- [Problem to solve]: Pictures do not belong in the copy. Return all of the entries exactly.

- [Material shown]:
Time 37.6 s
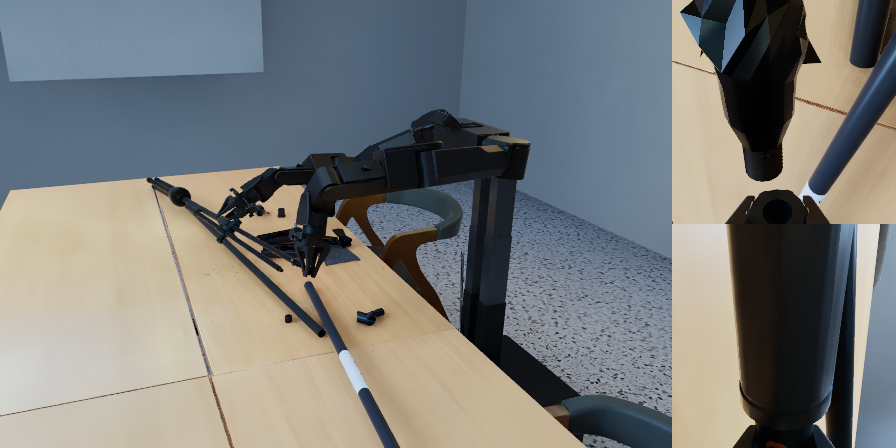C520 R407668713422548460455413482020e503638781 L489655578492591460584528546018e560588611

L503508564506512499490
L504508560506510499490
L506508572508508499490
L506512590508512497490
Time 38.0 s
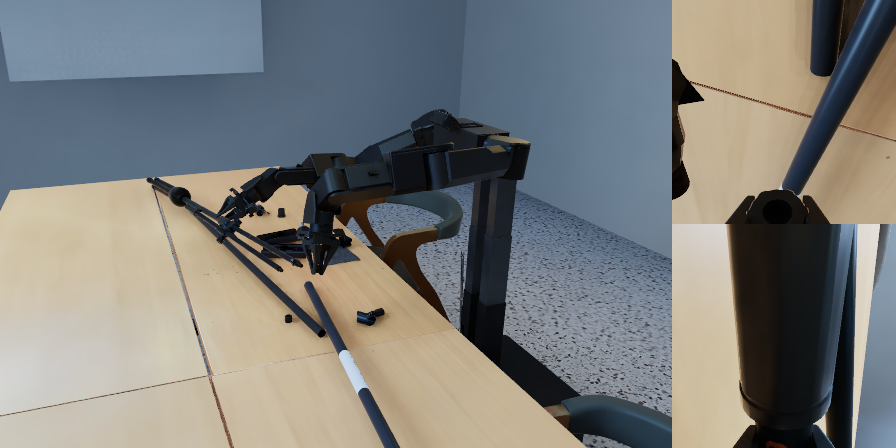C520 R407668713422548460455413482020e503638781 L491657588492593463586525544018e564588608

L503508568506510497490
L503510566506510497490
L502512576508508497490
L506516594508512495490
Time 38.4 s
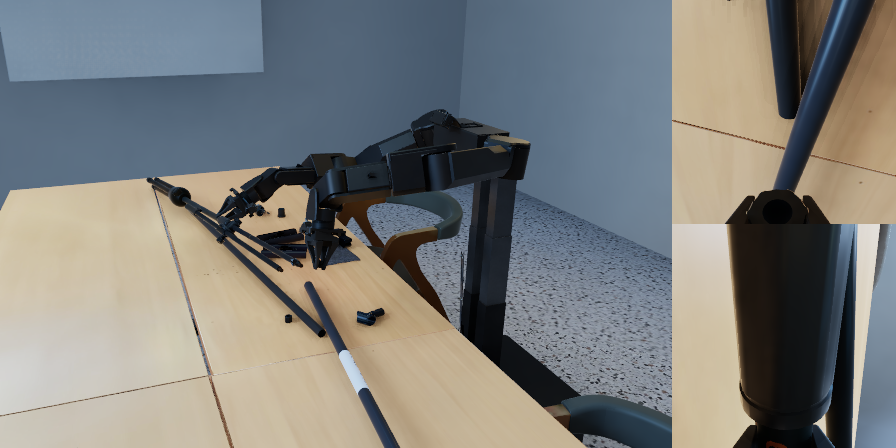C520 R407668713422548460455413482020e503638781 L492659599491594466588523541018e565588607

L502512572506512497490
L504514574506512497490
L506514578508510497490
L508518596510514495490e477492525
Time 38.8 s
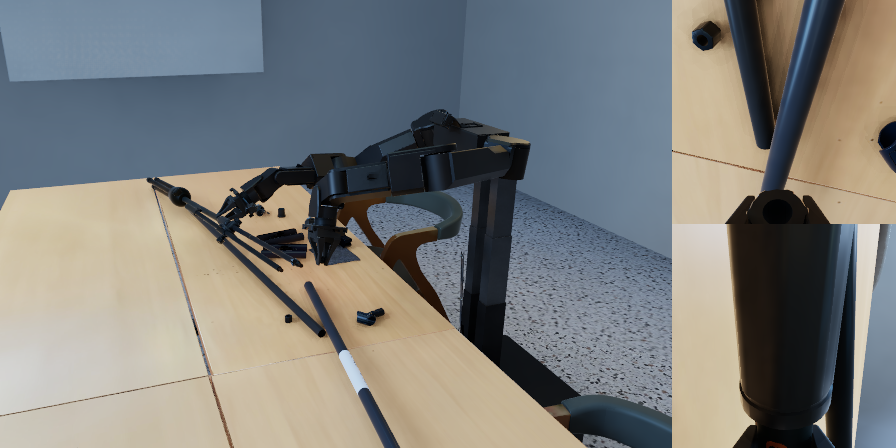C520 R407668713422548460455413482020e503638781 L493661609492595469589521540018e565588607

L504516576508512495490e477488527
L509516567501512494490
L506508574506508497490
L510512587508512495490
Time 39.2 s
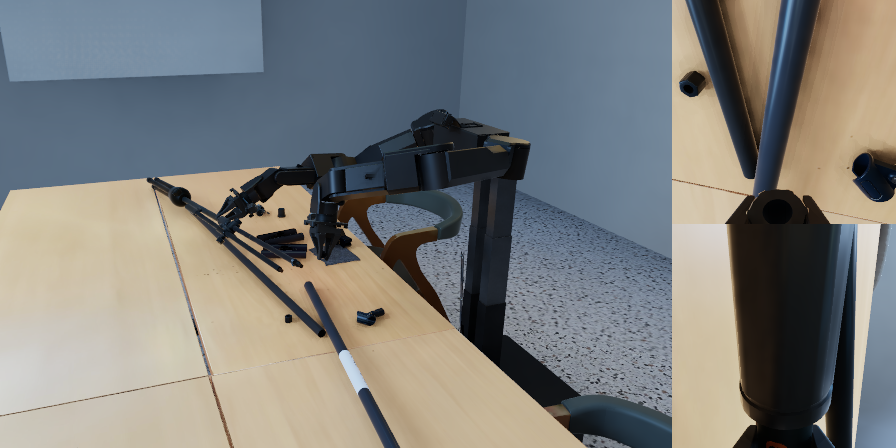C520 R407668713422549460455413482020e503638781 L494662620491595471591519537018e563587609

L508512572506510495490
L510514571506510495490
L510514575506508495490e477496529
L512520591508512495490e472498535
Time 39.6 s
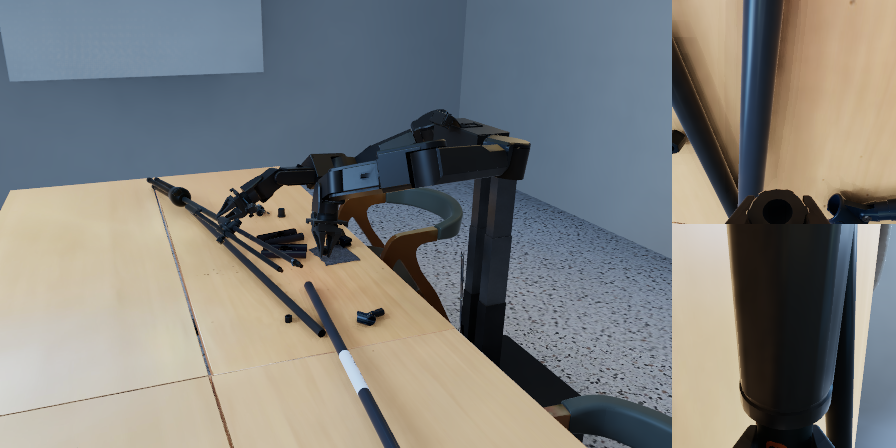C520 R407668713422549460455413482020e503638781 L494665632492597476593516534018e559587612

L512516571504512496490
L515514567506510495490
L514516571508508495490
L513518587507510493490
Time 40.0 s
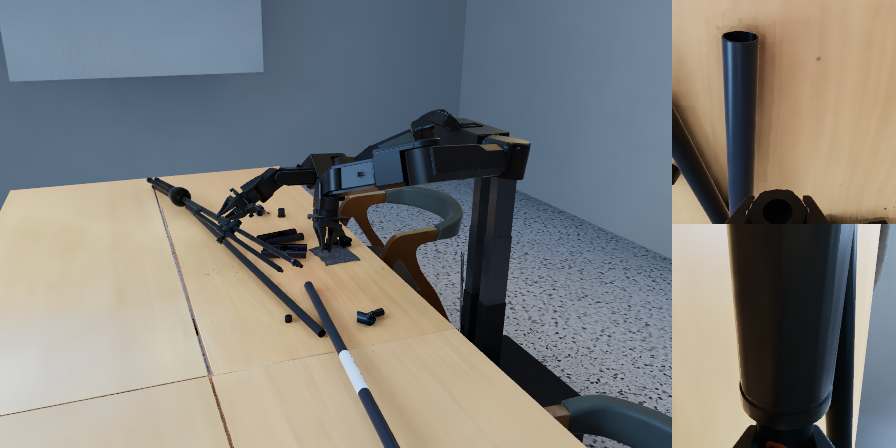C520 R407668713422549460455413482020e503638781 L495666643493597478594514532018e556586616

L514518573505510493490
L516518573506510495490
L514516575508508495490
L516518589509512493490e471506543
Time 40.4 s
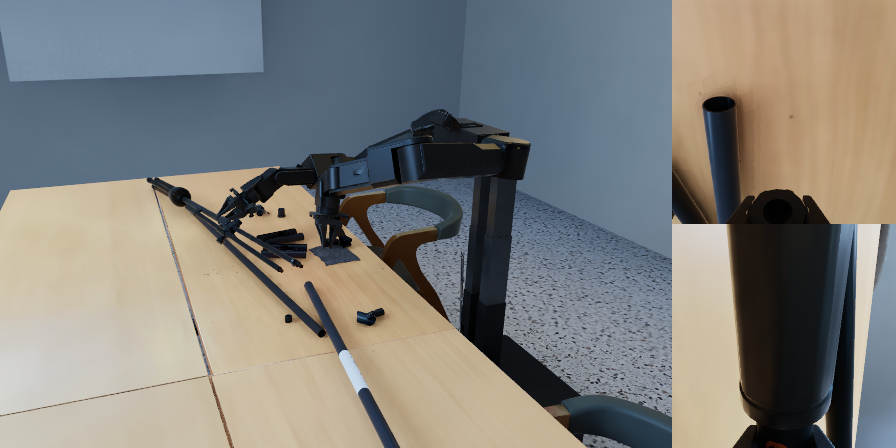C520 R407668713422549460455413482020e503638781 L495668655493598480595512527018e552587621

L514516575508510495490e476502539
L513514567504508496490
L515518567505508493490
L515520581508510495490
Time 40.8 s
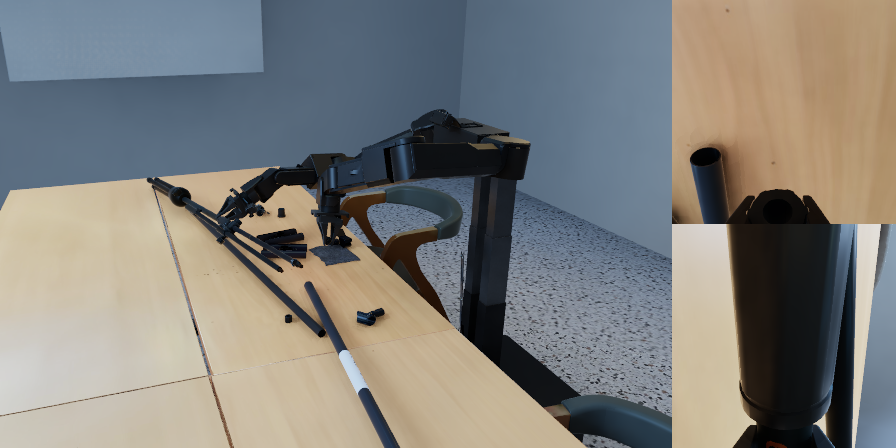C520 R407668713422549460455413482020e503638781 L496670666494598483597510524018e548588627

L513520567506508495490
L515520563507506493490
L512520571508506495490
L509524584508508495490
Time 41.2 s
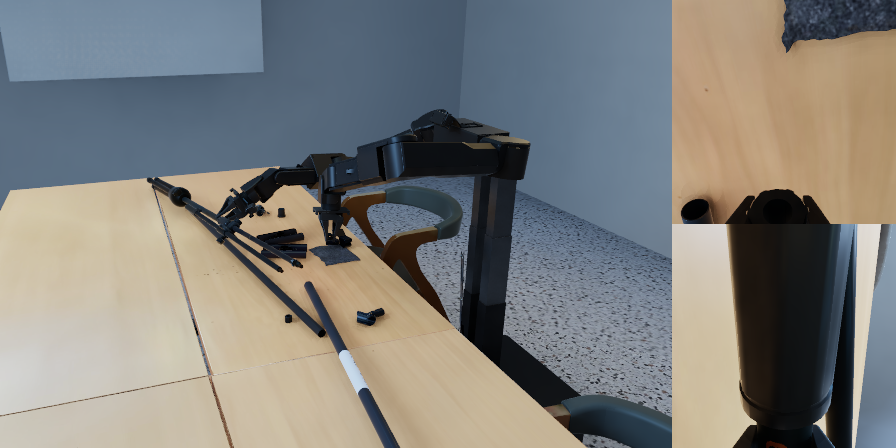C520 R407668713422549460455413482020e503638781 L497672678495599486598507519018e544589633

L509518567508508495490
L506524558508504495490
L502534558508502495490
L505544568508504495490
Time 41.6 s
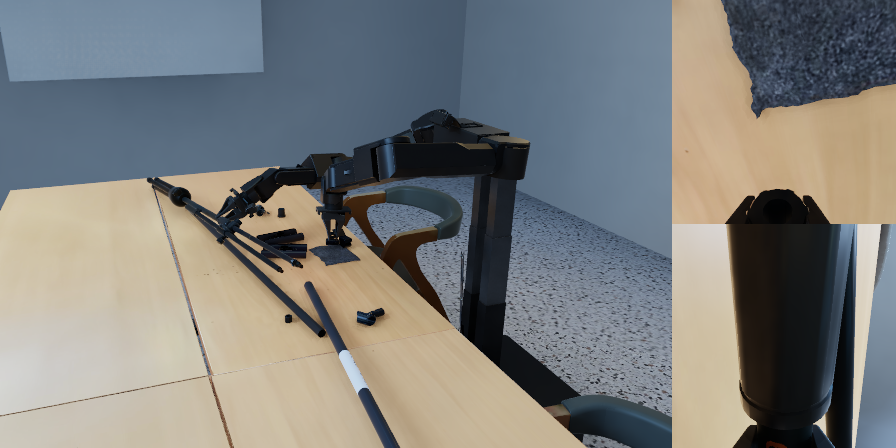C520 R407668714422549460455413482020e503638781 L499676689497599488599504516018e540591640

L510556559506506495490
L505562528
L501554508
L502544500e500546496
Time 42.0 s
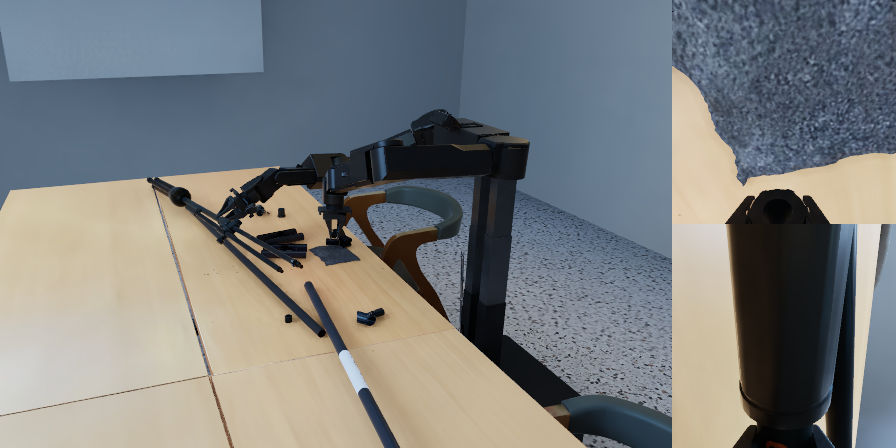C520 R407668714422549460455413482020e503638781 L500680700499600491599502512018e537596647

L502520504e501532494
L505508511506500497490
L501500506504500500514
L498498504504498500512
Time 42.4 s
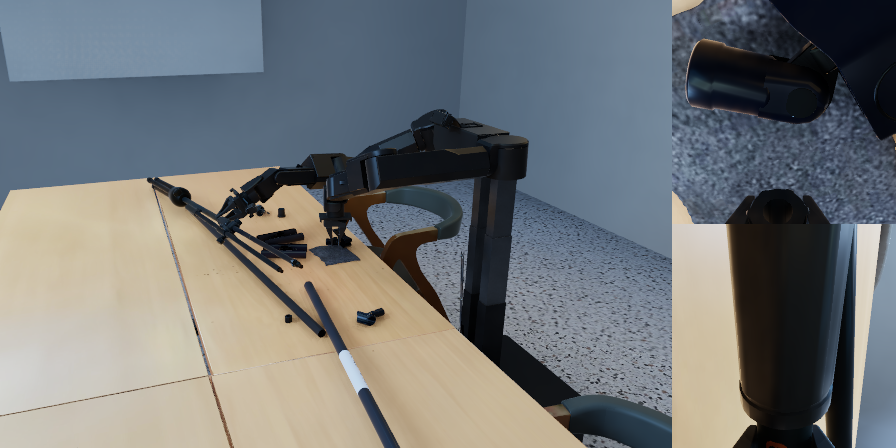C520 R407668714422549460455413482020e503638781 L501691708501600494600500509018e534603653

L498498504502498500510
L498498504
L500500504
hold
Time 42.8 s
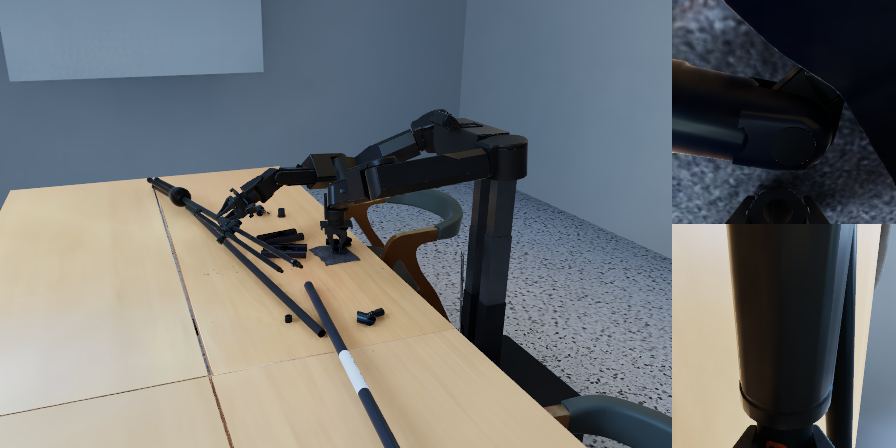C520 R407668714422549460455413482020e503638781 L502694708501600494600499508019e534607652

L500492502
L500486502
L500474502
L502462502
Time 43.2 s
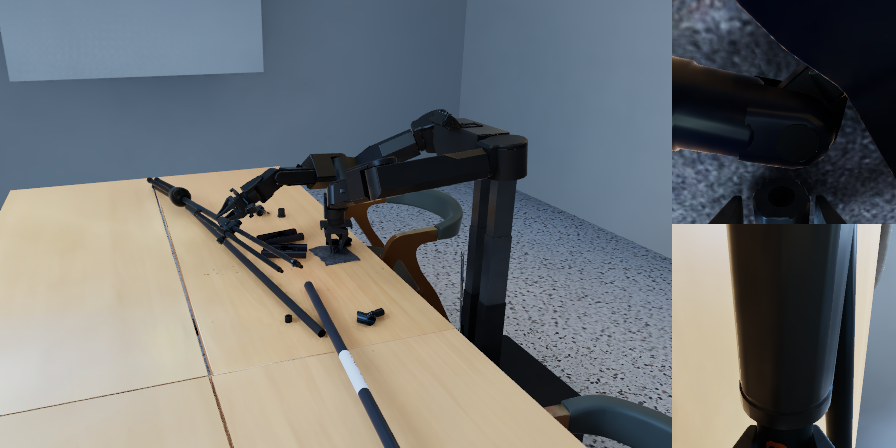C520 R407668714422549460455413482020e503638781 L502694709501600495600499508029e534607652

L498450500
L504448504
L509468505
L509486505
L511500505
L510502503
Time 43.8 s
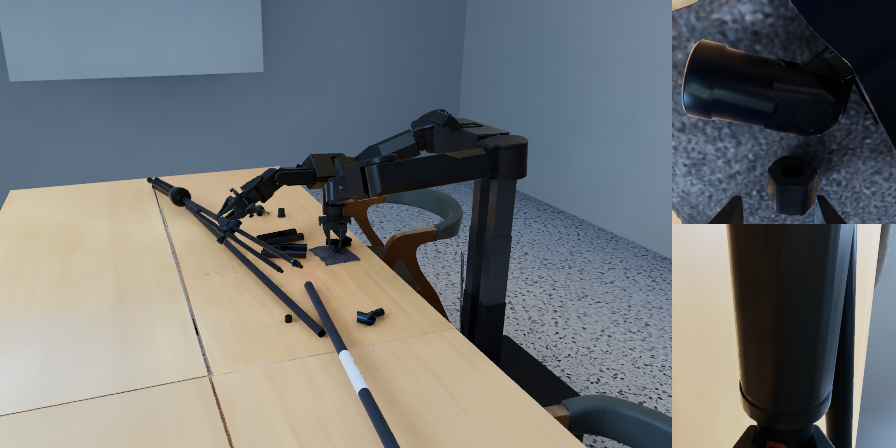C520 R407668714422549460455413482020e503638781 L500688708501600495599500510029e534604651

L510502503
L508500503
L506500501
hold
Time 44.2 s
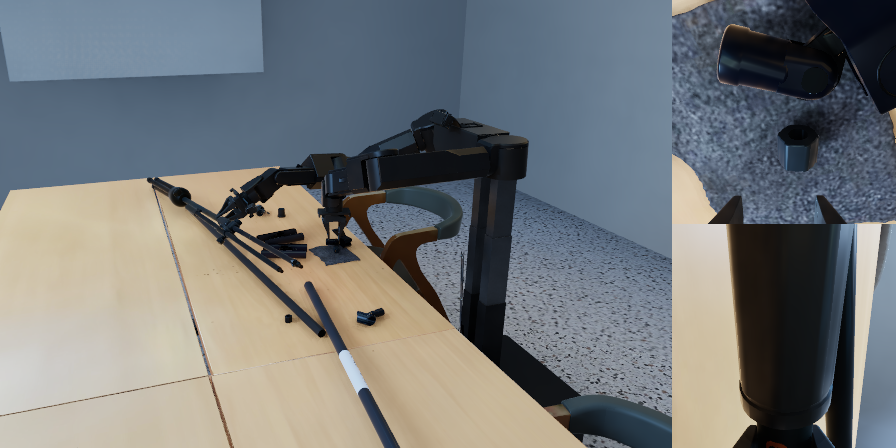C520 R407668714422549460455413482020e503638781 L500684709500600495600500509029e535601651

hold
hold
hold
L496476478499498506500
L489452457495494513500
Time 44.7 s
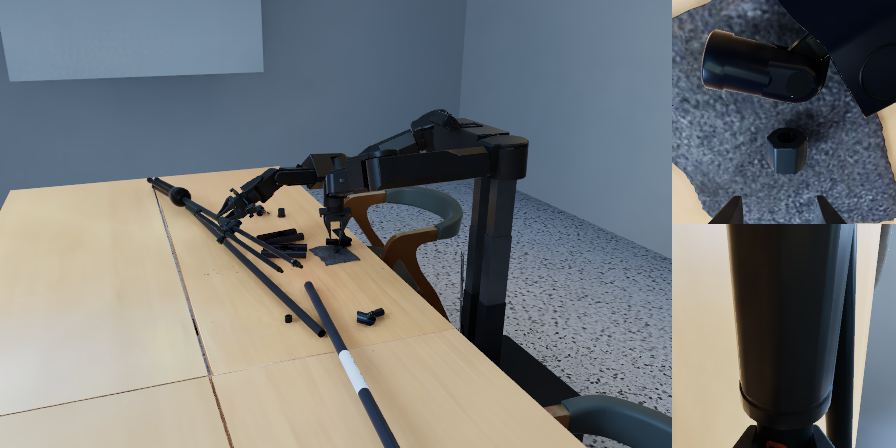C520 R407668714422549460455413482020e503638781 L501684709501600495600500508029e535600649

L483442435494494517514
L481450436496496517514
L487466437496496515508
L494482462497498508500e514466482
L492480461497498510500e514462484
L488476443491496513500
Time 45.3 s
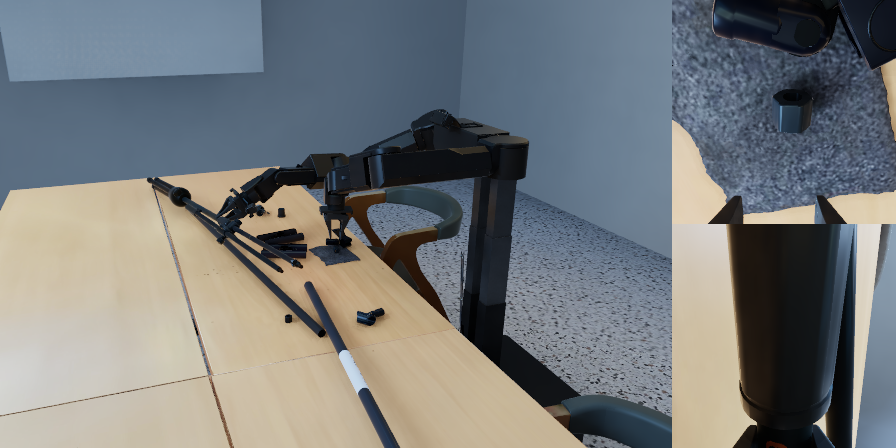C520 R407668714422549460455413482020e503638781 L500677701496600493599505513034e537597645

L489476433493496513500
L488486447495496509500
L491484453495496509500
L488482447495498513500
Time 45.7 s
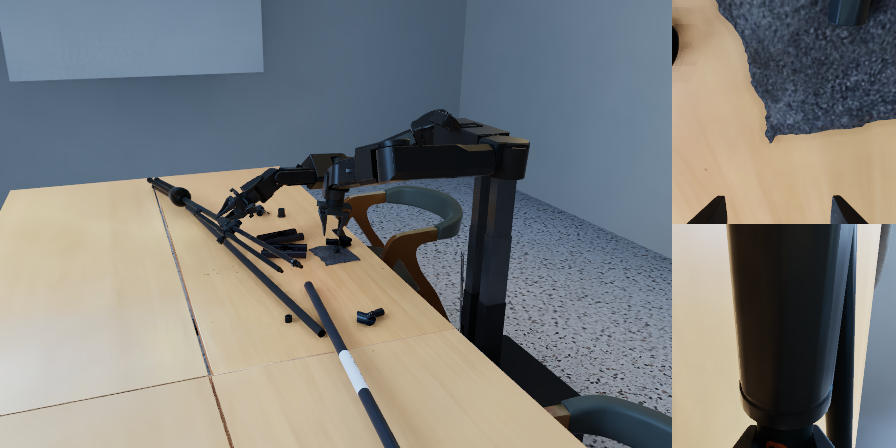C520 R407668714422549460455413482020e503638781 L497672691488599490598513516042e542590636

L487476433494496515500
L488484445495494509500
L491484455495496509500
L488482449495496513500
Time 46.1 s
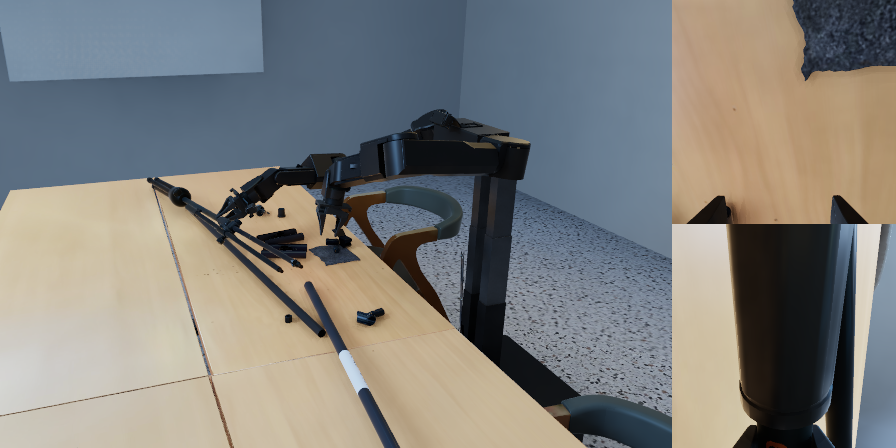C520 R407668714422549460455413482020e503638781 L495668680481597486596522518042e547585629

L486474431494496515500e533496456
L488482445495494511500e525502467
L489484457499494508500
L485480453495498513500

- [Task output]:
Time 37.6 s
C520 R407668713422548460455413482020e503638781 L489655578492591460584528546018e560588611

L503508564506512499490
L504508560506510499490
L506508572508508499490
L506512590508512497490
Time 38.0 s
C520 R407668713422548460455413482020e503638781 L491657588492593463586525544018e564588608

L503508568506510497490
L503510566506510497490
L502512576508508497490
L506516594508512495490
Time 38.4 s
C520 R407668713422548460455413482020e503638781 L492659599491594466588523541018e565588607

L502512572506512497490
L504514574506512497490
L506514578508510497490
L508518596510514495490e477492525
Time 38.8 s
C520 R407668713422548460455413482020e503638781 L493661609492595469589521540018e565588607

L504516576508512495490e477488527
L509516567501512494490
L506508574506508497490
L510512587508512495490
Time 39.2 s
C520 R407668713422549460455413482020e503638781 L494662620491595471591519537018e563587609

L508512572506510495490
L510514571506510495490
L510514575506508495490e477496529
L512520591508512495490e472498535
Time 39.6 s
C520 R407668713422549460455413482020e503638781 L494665632492597476593516534018e559587612

L512516571504512496490
L515514567506510495490
L514516571508508495490
L513518587507510493490
Time 40.0 s
C520 R407668713422549460455413482020e503638781 L495666643493597478594514532018e556586616

L514518573505510493490
L516518573506510495490
L514516575508508495490
L516518589509512493490e471506543
Time 40.4 s
C520 R407668713422549460455413482020e503638781 L495668655493598480595512527018e552587621

L514516575508510495490e476502539
L513514567504508496490
L515518567505508493490
L515520581508510495490
Time 40.8 s
C520 R407668713422549460455413482020e503638781 L496670666494598483597510524018e548588627

L513520567506508495490
L515520563507506493490
L512520571508506495490
L509524584508508495490
Time 41.2 s
C520 R407668713422549460455413482020e503638781 L497672678495599486598507519018e544589633

L509518567508508495490
L506524558508504495490
L502534558508502495490
L505544568508504495490
Time 41.6 s
C520 R407668714422549460455413482020e503638781 L499676689497599488599504516018e540591640

L510556559506506495490
L505562528
L501554508
L502544500e500546496
Time 42.0 s
C520 R407668714422549460455413482020e503638781 L500680700499600491599502512018e537596647

L502520504e501532494
L505508511506500497490
L501500506504500500514
L498498504504498500512
Time 42.4 s
C520 R407668714422549460455413482020e503638781 L501691708501600494600500509018e534603653

L498498504502498500510
L498498504
L500500504
hold
Time 42.8 s
C520 R407668714422549460455413482020e503638781 L502694708501600494600499508019e534607652

L500492502
L500486502
L500474502
L502462502
Time 43.2 s
C520 R407668714422549460455413482020e503638781 L502694709501600495600499508029e534607652

L498450500
L504448504
L509468505
L509486505
L511500505
L510502503
Time 43.8 s
C520 R407668714422549460455413482020e503638781 L500688708501600495599500510029e534604651

L510502503
L508500503
L506500501
hold
Time 44.2 s
C520 R407668714422549460455413482020e503638781 L500684709500600495600500509029e535601651

hold
hold
hold
L496476478499498506500
L489452457495494513500
Time 44.7 s
C520 R407668714422549460455413482020e503638781 L501684709501600495600500508029e535600649

L483442435494494517514
L481450436496496517514
L487466437496496515508
L494482462497498508500e514466482
L492480461497498510500e514462484
L488476443491496513500
Time 45.3 s
C520 R407668714422549460455413482020e503638781 L500677701496600493599505513034e537597645

L489476433493496513500
L488486447495496509500
L491484453495496509500
L488482447495498513500
Time 45.7 s
C520 R407668714422549460455413482020e503638781 L497672691488599490598513516042e542590636

L487476433494496515500
L488484445495494509500
L491484455495496509500
L488482449495496513500
Time 46.1 s
C520 R407668714422549460455413482020e503638781 L495668680481597486596522518042e547585629

L486474431494496515500e533496456
L488482445495494511500e525502467
L489484457499494508500
L485480453495498513500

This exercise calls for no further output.